The protection and destruction of animals - as well as the safety of humans - were top of mind for Coquitlam city council this week.
On Monday, council directed city staff to write a bylaw banning bow hunting within the municipal boundaries. The unanimous vote came after two bears were struck by arrows on private property in June - and one of the injured bruins stumbled into the nearby Minnekhada Regional Park.
Coun. Selina Robinson, who brought the motion forward, said the hunting incidents happened on farm land in northeast Coquitlam, close to the DeBoville Slough, which is frequented by dog walkers.
Coun. Mae Reid said, "I thought the bow and arrow went out with Robin Hood."
Coquitlam will now look at adopting similar bylaws passed in Chilliwack, Saanich, Langford and Whistler, which impose fines on bow hunters.
But Mayor Richard Stewart said in those municipalities, bow hunting is allowed for agricultural purposes as farmers are allowed to shoot animals using bow and arrows to protect their crops under the Right To Farm Act.

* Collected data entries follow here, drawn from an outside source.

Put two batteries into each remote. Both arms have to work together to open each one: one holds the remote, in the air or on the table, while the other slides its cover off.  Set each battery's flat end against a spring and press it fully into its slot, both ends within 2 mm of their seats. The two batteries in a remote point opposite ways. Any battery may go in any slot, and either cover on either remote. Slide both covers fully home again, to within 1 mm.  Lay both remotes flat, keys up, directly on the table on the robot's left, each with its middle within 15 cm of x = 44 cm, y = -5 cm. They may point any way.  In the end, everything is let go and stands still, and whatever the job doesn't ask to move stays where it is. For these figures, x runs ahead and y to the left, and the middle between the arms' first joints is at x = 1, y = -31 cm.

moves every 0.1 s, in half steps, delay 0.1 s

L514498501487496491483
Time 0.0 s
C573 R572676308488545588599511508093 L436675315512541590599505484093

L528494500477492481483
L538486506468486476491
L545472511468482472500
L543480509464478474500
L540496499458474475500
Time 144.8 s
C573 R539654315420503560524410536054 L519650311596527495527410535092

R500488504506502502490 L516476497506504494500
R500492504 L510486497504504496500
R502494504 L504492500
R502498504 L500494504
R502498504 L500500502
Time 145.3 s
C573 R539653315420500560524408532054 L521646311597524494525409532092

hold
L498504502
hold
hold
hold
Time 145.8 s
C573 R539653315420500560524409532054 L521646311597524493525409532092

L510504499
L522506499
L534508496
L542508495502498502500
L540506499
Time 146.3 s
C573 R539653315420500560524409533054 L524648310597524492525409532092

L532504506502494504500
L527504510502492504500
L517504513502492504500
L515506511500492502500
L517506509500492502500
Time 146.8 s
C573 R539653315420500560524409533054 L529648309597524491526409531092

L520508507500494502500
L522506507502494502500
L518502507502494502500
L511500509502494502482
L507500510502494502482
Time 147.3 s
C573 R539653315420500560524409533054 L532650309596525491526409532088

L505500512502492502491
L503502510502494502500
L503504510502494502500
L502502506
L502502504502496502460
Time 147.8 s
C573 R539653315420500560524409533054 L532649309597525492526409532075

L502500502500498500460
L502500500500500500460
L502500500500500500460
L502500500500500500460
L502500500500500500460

"Staff do not believe that such an argument is likely to succeed [locally]; however, this could be evaluated in more detail in a future report," Bill Susak, Coquitlam's general manager of engineering, wrote in a memo to council last month. "Similarly, the bylaw prohibition may also be subject to challenge by Aboriginal groups in the future but staff anticipate this could be managed at an administrative level."
Susak also told council that staff will consider updating the city's firearms bylaw in conjunction with the new bow hunting rules.
Also on Monday, city council unanimously voted to give three readings to update the Animal Care and Control Bylaw, adding another definition for dangerous dogs - and giving city enforcement more teeth.
Under the existing, 18-year-old policy, canines are either classified as "dogs" or "vicious dogs," leaving no middle ground for city bylaw or legal staff and dog owners.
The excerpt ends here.